Wan, Zhengyi; Gao, Yurui; Chen, Xiangyu; Zeng, Xiao Cheng; Francisco, Joseph S; Zhu, Chongqin.
Afiliação
  • Wan Z; Department of Chemistry, University of Pennsylvania, Philadelphia, PA 19104.
  • Gao Y; Laboratory of Theoretical and Computational Nanoscience, National Center for Nanoscience and Technology, Beijing 100190, People's Republic of China.
  • Chen X; Department of Chemistry, University of Pennsylvania, Philadelphia, PA 19104.

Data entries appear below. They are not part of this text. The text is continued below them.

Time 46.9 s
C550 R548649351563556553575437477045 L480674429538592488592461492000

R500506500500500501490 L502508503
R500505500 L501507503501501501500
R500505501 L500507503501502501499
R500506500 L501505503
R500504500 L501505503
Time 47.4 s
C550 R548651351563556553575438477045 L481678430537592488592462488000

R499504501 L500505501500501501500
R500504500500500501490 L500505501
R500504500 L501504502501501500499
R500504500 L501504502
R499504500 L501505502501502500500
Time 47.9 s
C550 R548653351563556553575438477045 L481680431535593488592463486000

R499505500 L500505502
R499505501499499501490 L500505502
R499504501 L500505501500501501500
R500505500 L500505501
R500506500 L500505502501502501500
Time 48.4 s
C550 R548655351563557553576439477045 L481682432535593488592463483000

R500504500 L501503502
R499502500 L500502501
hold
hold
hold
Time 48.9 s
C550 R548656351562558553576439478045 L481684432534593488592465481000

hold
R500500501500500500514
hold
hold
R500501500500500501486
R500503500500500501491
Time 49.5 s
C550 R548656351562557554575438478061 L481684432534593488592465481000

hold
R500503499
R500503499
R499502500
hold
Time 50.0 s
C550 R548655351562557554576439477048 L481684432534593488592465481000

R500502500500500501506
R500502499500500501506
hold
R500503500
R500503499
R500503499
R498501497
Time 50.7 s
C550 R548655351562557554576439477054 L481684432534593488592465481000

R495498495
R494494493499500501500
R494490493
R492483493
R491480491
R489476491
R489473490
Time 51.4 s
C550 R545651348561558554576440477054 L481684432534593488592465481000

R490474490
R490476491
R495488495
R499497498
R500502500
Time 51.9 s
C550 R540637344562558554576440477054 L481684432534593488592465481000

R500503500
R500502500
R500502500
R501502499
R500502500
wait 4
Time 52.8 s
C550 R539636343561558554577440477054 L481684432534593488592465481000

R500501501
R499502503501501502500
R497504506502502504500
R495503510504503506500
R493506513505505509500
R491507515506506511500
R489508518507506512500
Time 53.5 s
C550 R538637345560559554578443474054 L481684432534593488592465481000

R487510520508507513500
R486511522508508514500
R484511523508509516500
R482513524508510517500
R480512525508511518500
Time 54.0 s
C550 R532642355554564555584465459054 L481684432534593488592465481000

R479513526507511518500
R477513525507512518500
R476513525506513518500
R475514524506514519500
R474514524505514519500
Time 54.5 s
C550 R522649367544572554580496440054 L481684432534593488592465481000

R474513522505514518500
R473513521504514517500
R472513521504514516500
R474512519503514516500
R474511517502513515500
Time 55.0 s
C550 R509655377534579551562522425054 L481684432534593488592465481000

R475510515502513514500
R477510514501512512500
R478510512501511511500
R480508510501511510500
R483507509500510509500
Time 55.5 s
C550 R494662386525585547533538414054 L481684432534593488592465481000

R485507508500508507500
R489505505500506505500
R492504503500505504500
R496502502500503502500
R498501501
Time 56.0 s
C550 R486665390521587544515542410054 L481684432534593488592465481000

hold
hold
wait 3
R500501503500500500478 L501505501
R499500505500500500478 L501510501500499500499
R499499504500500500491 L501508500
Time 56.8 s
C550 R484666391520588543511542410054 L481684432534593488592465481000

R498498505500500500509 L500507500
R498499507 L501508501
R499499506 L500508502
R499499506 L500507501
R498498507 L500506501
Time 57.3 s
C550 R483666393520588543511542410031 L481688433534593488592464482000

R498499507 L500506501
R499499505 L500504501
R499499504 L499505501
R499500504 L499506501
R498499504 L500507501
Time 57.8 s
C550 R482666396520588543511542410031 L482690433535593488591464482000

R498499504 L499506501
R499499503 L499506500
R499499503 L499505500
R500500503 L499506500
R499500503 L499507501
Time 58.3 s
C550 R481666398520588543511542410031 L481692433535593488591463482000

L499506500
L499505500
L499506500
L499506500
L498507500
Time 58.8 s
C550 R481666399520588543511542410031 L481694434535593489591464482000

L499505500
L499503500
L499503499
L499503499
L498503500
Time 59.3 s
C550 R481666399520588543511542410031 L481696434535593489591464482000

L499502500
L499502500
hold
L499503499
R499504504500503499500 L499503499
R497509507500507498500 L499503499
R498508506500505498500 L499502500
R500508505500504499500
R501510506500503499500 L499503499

  • Zeng XC; Department of Materials Science & Engineering, City University of Hong Kong, Hong Kong 999077, People's Republic of China.
  • Francisco JS; Department of Chemistry, University of Nebraska-Lincoln, Lincoln, NE 68588.
  • Zhu C; Department of Chemistry, University of Pennsylvania, Philadelphia, PA 19104.
Proc Natl Acad Sci U S A ; 119(39): e2211348119, 2022 09 27.
Article em En | MEDLINE | ID: mdl-36122221
Carbon nanotubes (CNTs) mimicking the structure of aquaporins support fast water transport, making them strong candidates for building next-generation high-performance membranes for water treatment. The diffusion and transport behavior of water through CNTs or nanoporous graphene can be fundamentally different from those of bulk water through a macroscopic tube. To date, the nanotube-length-dependent physical transport behavior of water is still largely unexplored. Herein, on the basis of molecular dynamics simulations, we show that the flow rate of water through 0.83-nm-diameter (6,6) and 0.96-nm-diameter (7,7) CNTs exhibits anomalous transport behavior, whereby the flow rate increases markedly first and then either slowly decreases or changes slightly as the CNT length l increases. The critical range of l for the flow-rate transition is 0.37 to 0.5 nm. This anomalous water transport behavior is attributed to the l-dependent mechanical stability of the transient hydrogen-bonding chain that connects water molecules inside and outside the CNTs and bypasses the CNT orifice. The results unveil a microscopic mechanism governing water transport through subnanometer tubes, which has important implications for nanofluidic manipulation.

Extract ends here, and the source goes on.